Cataplexy is unique to narcolepsy, although about 30% of patients with narcolepsy do not experience it.  REM-associated atonia intruding into wakefulness causes loss of axial and/or appendicular muscle tone for a few seconds, without loss of consciousness.  The longer the episode, the more likely it will lead directly into REM sleep.  This phenomenon is often precipitated by extremes of emotion, such as anger, fear, excitement, or, most commonly, laughter.  It can occur several times daily or rarely.  Cataplexy can endanger a person’s life if it occurs while driving, bathing or swimming.

Restless sleep is a common complaint among patients with narcolepsy, but not a major cause of daytime sleepiness.  Sleep apnea and periodic limb movements of sleep occur with higher frequency in patients with narcolepsy compared to the general population, but the treatment of these conditions does not improve daytime sleepiness.

            The cause of narcolepsy has yet to be determined.  An immunologic cause has been suggested by the high association of certain class II human leukocyte antigens (HLA) in patients with narcolepsy with cataplexy.  Greater than 85% of narcoleptic patients with cataplexy, of various ethnic backgrounds, share a specific HLA allele, DQB1*0602 (previously known as DQw1), often occurring concomitantly with HLA DR2, in comparison to 12 to 38% of the general population.  Other associated HLA antigens have been reported.  Nevertheless, class II HLA typing is not a routine diagnostic test as these antigens may be absent in some patients with narcolepsy with cataplexy and present in asymptomatic persons.

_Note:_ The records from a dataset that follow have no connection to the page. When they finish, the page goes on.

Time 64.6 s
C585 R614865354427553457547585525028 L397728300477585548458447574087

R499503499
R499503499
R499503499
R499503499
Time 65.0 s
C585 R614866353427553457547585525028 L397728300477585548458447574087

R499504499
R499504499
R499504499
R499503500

            The definitive diagnosis of narcolepsy is based on a polysomnogram that reveals no cause of hypersomnia and a multiple sleep latency test (MSLT).  The MSLT is a daytime study that consists of a series of four to five nap trials.  Severity of daytime sleepiness is based on sleep latency, or time it takes a subject to fall asleep, and presence of sleep-onset REM (SOREM), or REM sleep within 10 minutes of sleep onset.  A sleep latency of less than 5 minutes is indicative of a pathologically sleepy state, while a sleep latency of 5-10 minutes is only suggestive of it.  The laboratory diagnosis of narcolepsy requires an average sleep latency of less than 10 minutes and SOREM in at least two nap trials.  As SOREM can occur with REM-sleep deprivation from sleep apnea or drug and alcohol withdrawal, an overnight polysomnogram prior to the MSLT is done to screen out such causes.  A two-week period of alcohol or drug abstinence is required before an MSLT.  Compliance can be monitored with a drug screen prior to the study.

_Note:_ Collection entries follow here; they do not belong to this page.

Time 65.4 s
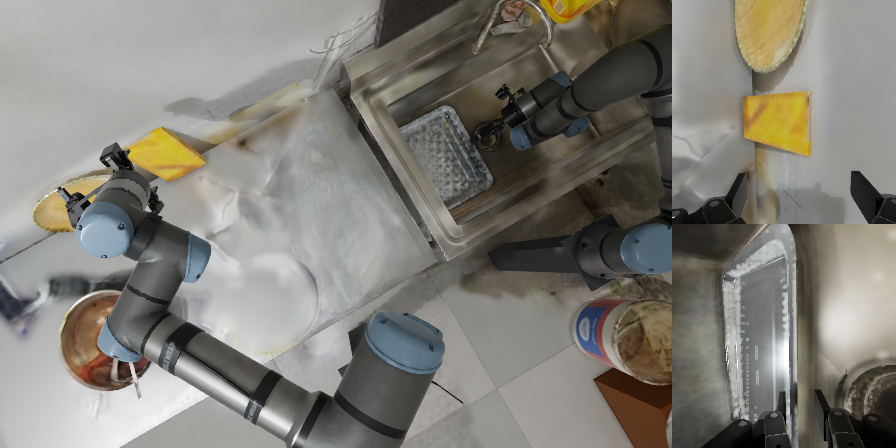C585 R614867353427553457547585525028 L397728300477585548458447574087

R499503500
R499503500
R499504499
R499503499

            The treatment of narcolepsy is often difficult.  Excessive daytime sleepiness and cataplexy are particularly difficult to treat.  The mainstay of treatment is a combination of several planned naps daily and CNS stimulants, such as pemoline, methylphenidate, amphetamine, and modafinil (Provigil®).  To avoid medication tolerance, weekly drug vacations for one to two days are recommended.  Cataplexy, sleep paralysis and hypnagogic hallucinations are treated with tricyclic antidepressants, namely clomipramine, imipramine, nortriptyline, and protriptyline, and other serotonin reuptake inhibitors such as fluoxetine.

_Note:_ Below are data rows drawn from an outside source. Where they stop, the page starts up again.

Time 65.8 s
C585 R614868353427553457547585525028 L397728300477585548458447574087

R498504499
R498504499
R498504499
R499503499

            There are three major circadian rhythm sleep disorders: 1) delayed sleep phase syndrome, 2) advanced sleep phase syndrome and 3) non-24 hour sleep-wake syndrome.  In delayed sleep phase syndrome, patients usually go to sleep about 6-8 hours later than socially acceptable.  Once asleep, however, sleep architecture and duration are normal.  Patients complain of nocturnal insomnia and daytime sleepiness.  Psychopathology is common.  Delayed sleep phase syndrome occasionally coincides with the onset of bipolar disorder or schizophrenia.  Lifestyle, mood, personality, family problems and school problems may be contributing factors.  Sometimes, delayed sleep phase syndrome begins in childhood and persists throughout life.  It can be familial.  The success of treatment with hypnotics, melatonin, stimulants, and psychotherapy is highly dependent on patient motivation, but is usually disappointing.  Chronotherapy, which involves delaying bed time by one hour every day, until the desired bed time is achieved, is usually not successful.   Another way to advance the circadian rhythm is to expose the patient to a bright light of greater than 5000 lux in the early morning, between 5 and 8 a.m.  The results are highly dependent on patient motivation.

            Advanced sleep phase syndrome is very rare and is thus questioned as a true entity.  It is characterized by early evening sleep onset, i.e. 7 or 8 p.m., and early morning awakening.  Sleep duration and architecture are normal.  Attempts to delay the time of sleep onset are usually unsuccessful.  The sleep patterns of the elderly most closely match the advanced sleep phase syndrome.  The major difference is that the total duration of nocturnal sleep in the elderly is shorter and fragmented.  Chronotherapy may be beneficial, as with delayed sleep phase syndrome.  For patients with advanced sleep phase syndrome, exposure to bright light between 9 p.m. and 1 a.m. may induce a phase shift in bed time.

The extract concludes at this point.